Actually, Windows Server 2003 SP0 has no firewall -- you get that with SP1 or R2 versions. So tone down your pwnt rant it's obvious you have not installed all flavors thereof and the ink on your MS cert must still be wet. To be perfectly clear here, let's go to the source, Microsoft. I've pasted the important bits after the link. No need to believe me, just google "introduction of firewall Windows server 2003".

http://www.microsoft.com/technet/community/columns /cableguy/cg1204.mspx

Differences in Default Behavior for Windows Firewall
Windows Server 2003 SP1 includes Windows Firewall, which works the same way as Windows Firewall in Windows XP SP2. However, because the purpose of a server computer is to accept incoming unsolicited traffic, Windows Firewall for Windows Server 2003 SP1 is disabled by default.
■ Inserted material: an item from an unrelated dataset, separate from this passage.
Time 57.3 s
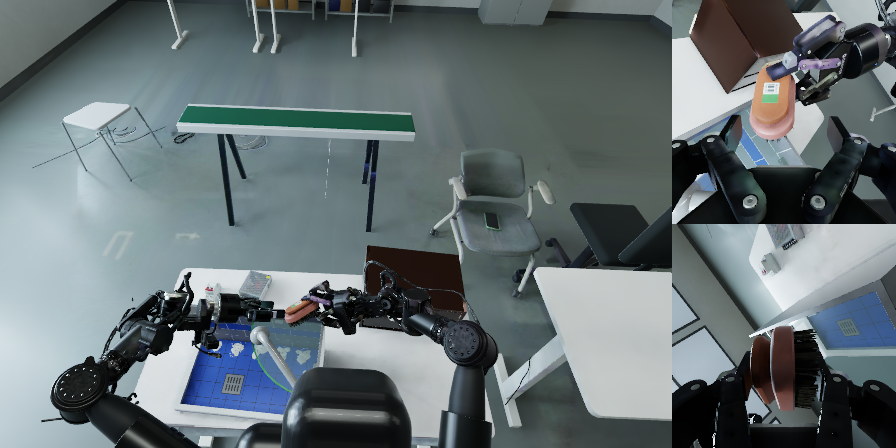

The exception to this behavior is the following: for a new installation of Windows Server 2003 that already includes SP1 (known as a slipstream installation), Windows Firewall is enabled by default for the duration of the Post-Setup Security Updates, a portion of the initial setup of the server computer in which the latest security fixes are downloaded and installed from Windows Update and Automatic Updates are configured. After the Post-Setup Security Updates is complete, Windows Firewall is disabled. If you do not want the Post-Setup Security Updates, you can use the Unattend.txt file or Group Policy to configure Windows Firewall settings. The Post-Setup Security Updates does not occur if there are configured Windows Firewall settings.

You can enable Windows Firewall on a computer running Windows Server 2003 with SP1 manually using the Windows Firewall component of Control Panel, through Group Policy settings as described in Deploying Windows Firewall Settings for Microsoft Windows XP with Service Pack 2, or you can use the new Security Configuration Wizard in Windows Server 2003 SP1. The Security Configuration Wizard is the recommended method to enable and configure Windows Firewall and other security settings on computers running Windows Server 2003 with SP1.